AXT’s financial performance has mirrored this shift in demand. The company reported a 38.6% year-on-year revenue increase to $26.9 million in the first quarter, alongside a record backlog of $100 million. For the full year 2025, AXT recorded total revenue of $88.3 million with a GAAP gross margin of 12.7%. The company’s market capitalisation has reached $7.52 billion, a significant increase from its previous status as a forgotten small-cap semiconductor supplier. The improvement in gross margin to 29.6% in the first quarter, up from 20.9% a year earlier, further underscores the company’s operational recovery and pricing power.

A key differentiator for AXT is its financial discipline, particularly its debt-free balance sheet. In an environment where many speculative AI plays have funded expansion through expensive borrowing or repeated share offerings, AXT has avoided both pitfalls. This financial stability is attractive to investors seeking exposure to the AI theme without the leverage risks associated with other small-cap semiconductor suppliers. The company’s manufacturing operations in China, however, present exposure to trade tensions, a risk that analysts continue to monitor closely.

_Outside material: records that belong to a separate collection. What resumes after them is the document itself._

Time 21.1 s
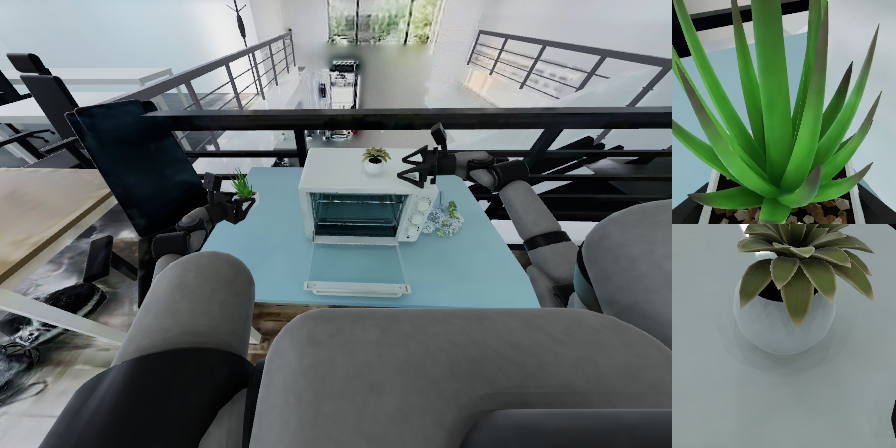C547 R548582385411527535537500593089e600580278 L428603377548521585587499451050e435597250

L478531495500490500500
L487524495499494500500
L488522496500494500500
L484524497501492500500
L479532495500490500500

Wall Street analysts maintain a consensus 'Moderate Buy' rating on AXT, with a mean price target of $87.75, representing a 29% downside from current levels. The high target of $95 indicates a 23.25% downside, suggesting that analysts believe the stock’s valuation has caught up to the AI-related networking demand. The primary question for investors is whether AXT can translate AI enthusiasm into sustained earnings growth rather than temporary order spikes. The company’s ability to navigate cyclical demand and geopolitical risks will be critical in determining if its current valuation is justified.